Hacker Newsnew | past | comments | ask | show | jobs | submitlogin
Chinese Number Websites: The Secret Meaning of URLs (2014) (newrepublic.com)
181 points by lelf on April 25, 2019 | hide | past | favorite | 60 comments


Another reason I think is in China the search engines have been terrible since the beginning. For example even if your search query is as specific as "ACME inc. of AAA city in BBB province" , it would be your lucky day if the first two result pages have that company's web site. What you get mostly are paid ads and shitty seo stuff. It's been like this to this day.

So not being able to rely on search, people have to memorize companies' urls, to type them into address bar and pass along to others the actual url string. Internet companies are forced to display them predominantly in ads. So a domain name that is cute/easy(often costing ridiculus amount) is all that more important in China than elsewhere.

Google please come back, it will be a net gain for humanity.


> Google please come back, it will be a net gain for humanity.

I'd rather them wait until they are no longer required to censor their results and track their users on behalf of the state security apparatus.


Most people would rather want this because you don’t have to bear the consequences. To simulate the experience, I suggest you start using a censored Bing exclusively while dialing down its search relevancy 30-40% for a start. Make sure you also realize the political reality that your rulers would rather go North Korea than giving up censorship.

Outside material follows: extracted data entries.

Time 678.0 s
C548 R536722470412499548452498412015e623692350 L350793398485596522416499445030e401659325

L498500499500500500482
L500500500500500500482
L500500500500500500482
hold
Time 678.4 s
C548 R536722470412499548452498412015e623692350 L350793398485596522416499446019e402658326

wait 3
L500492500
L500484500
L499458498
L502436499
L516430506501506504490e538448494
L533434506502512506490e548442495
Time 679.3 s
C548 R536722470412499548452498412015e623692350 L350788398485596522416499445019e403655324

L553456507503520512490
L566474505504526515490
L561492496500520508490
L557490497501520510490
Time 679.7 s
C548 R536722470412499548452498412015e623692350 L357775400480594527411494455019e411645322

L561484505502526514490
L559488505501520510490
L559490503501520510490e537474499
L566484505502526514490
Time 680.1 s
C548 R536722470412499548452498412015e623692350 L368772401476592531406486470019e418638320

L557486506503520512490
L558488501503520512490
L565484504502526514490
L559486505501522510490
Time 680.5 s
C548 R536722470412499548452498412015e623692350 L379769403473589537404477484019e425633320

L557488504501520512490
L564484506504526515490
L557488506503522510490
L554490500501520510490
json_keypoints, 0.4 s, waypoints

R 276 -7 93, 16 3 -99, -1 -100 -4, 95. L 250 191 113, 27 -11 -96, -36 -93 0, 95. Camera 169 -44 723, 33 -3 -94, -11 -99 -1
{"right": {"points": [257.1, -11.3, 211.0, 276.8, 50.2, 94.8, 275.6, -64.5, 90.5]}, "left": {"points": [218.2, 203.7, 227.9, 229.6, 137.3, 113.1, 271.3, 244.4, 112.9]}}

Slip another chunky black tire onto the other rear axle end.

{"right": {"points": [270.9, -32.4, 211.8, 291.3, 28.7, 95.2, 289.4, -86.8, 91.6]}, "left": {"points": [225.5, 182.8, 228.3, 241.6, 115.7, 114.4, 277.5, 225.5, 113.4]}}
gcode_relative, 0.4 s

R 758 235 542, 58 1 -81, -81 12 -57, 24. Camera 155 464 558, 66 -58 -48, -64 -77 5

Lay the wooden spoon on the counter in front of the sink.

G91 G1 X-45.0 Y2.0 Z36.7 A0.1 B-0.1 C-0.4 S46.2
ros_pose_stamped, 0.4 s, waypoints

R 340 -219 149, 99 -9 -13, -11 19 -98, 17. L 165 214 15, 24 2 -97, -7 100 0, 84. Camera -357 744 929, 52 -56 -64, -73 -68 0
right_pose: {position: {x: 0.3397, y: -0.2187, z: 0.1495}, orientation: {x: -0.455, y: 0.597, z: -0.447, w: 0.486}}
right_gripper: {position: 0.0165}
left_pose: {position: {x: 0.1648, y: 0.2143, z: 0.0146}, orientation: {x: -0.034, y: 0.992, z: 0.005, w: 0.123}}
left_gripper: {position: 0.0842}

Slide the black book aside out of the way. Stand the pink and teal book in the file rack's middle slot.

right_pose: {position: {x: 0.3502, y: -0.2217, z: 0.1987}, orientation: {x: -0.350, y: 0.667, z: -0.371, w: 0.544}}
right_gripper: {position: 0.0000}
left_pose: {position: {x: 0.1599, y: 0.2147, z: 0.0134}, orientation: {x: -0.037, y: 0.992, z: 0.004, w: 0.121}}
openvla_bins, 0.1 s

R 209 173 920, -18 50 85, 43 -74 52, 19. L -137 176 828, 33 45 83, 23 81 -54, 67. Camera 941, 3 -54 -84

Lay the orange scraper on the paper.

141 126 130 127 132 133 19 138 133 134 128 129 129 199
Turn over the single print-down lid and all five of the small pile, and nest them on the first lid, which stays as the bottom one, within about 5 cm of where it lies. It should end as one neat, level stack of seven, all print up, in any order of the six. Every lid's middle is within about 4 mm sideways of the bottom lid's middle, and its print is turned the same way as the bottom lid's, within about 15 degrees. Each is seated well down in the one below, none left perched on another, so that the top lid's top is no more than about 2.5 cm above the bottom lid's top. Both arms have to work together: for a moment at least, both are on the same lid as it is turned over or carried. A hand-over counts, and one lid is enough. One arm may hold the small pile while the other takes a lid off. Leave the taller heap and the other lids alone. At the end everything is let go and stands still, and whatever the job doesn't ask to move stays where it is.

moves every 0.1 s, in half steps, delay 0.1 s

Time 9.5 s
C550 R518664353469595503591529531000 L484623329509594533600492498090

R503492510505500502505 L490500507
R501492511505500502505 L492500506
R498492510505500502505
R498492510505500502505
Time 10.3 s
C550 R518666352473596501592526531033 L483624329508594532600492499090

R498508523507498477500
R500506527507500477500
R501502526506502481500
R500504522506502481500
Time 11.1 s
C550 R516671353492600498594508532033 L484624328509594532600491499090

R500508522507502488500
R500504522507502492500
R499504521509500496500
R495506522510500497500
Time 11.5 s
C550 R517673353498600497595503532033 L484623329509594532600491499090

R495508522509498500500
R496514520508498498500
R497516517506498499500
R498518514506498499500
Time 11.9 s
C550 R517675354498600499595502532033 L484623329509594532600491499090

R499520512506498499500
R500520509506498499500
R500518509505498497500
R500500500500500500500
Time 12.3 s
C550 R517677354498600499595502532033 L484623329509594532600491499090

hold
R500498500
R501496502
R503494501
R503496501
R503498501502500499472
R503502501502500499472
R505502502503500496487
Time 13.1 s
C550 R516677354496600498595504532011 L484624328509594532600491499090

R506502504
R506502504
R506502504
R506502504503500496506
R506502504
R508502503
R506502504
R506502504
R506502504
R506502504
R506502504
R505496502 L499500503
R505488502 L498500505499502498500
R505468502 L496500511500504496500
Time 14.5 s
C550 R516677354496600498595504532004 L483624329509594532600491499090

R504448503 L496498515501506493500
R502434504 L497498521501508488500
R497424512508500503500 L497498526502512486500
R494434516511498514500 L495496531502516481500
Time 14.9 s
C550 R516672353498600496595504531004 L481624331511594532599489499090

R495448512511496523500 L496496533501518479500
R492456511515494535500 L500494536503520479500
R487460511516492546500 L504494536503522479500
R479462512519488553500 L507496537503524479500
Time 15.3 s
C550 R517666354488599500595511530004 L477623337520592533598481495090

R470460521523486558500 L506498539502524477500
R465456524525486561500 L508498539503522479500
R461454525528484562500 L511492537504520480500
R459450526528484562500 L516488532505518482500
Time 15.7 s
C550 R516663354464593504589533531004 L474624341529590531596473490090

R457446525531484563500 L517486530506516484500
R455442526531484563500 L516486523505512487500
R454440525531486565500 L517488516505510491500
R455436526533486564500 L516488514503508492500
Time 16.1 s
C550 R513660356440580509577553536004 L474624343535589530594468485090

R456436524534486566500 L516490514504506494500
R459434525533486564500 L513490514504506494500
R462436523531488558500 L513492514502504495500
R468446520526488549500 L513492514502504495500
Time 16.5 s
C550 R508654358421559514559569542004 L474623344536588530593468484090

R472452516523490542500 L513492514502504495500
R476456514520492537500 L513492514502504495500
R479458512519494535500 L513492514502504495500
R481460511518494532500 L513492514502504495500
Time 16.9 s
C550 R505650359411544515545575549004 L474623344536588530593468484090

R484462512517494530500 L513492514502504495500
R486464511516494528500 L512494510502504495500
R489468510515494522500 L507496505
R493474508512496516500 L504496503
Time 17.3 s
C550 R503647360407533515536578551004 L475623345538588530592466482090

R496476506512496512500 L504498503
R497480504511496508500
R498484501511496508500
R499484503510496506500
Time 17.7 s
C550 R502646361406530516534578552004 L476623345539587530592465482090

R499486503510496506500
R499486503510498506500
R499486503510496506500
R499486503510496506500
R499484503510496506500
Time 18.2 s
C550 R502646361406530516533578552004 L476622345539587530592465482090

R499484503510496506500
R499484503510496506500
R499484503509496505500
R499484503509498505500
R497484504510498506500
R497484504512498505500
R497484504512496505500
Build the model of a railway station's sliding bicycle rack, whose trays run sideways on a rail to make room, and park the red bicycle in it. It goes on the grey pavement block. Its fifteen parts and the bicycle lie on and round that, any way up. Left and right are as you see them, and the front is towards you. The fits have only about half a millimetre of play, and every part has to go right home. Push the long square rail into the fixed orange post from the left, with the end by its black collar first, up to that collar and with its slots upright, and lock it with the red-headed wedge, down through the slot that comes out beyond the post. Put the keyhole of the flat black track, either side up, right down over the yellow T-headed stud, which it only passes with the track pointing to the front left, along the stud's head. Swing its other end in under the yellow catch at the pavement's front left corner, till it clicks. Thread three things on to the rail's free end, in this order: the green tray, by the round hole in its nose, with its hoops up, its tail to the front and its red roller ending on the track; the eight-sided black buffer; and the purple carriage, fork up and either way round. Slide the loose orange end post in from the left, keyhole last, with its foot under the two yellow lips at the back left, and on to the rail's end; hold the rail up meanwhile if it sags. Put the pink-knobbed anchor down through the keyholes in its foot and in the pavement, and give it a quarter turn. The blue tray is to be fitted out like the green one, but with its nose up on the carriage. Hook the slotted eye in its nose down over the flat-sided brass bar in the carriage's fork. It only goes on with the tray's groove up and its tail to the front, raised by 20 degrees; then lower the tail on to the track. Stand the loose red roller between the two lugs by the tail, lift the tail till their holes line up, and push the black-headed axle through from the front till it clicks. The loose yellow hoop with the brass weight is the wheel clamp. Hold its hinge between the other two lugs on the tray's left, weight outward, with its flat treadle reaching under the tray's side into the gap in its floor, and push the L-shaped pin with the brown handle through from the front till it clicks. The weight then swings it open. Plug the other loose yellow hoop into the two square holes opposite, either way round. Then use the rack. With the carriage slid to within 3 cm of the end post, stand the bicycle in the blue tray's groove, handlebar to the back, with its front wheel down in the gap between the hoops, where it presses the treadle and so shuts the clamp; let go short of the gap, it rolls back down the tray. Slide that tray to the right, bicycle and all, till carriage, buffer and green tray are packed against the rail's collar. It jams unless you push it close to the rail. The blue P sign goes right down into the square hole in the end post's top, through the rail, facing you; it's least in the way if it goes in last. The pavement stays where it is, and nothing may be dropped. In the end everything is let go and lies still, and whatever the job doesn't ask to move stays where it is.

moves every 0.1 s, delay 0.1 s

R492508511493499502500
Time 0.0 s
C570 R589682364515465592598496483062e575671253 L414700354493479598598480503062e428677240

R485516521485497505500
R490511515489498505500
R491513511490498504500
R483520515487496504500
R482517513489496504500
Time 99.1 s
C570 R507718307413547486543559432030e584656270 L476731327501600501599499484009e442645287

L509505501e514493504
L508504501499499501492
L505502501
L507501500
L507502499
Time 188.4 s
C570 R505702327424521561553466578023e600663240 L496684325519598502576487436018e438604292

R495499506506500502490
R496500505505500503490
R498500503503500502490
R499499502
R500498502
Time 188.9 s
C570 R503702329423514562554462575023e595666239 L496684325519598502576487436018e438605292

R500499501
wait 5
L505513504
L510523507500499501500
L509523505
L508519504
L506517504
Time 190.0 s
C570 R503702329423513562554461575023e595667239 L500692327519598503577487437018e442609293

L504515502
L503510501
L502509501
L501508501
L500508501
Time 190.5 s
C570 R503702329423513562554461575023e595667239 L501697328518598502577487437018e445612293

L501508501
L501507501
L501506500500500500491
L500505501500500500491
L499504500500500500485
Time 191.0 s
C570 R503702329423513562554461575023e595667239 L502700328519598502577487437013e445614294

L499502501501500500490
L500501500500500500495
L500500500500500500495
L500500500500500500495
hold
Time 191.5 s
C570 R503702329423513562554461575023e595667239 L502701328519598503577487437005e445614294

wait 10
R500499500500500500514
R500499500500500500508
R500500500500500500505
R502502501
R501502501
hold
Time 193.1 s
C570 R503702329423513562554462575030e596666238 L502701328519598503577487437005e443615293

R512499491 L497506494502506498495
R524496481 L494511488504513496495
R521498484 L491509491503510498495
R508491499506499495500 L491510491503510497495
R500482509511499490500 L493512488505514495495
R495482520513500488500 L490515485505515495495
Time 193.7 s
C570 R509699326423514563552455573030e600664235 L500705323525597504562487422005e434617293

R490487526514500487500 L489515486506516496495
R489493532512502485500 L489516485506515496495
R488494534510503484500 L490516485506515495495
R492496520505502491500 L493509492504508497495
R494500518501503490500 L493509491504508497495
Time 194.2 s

bing is ok, it’s no google though but much better than say baidu


yeah, my default search engine is bing. But sometimes you have the feeling it probably has less stuff in its database than what baidu has crawled and collected. Out of habit I rarely use 360 or sogou so I don't know how they fair compared to baidu or bing.


Yeah, I've found Bing to the best option when I'm in the mainland, only because all the local search are even more terrible at english.

When I need to search in Chinese, baidu is the least terrible (but still really bad). Sogou isn't too far behind, but it's index is not as fresh, in my experience.


That’s interesting. In japan they’ve gone the complete opposite route:

Instead of telling you the web address they tell you which keyword to type into search, sometimes even with an animation of it being typed into the search bar.


> The phone companies China Telecom and China Unicom simply reappropriated their well-known customer service numbers as domain names, 10086.cn and 10010.cn, respectively.

https://9292.nl is an example of this outside China, taking its name from 0900-9292 (a phone number you can call to get public transport travel directions, now largely replaced by the website/app).


Or https://www.1177.se for Sweden, the health care number/website. The NHS in the UK has https://111.nhs.uk as the URL for their new online emergency service.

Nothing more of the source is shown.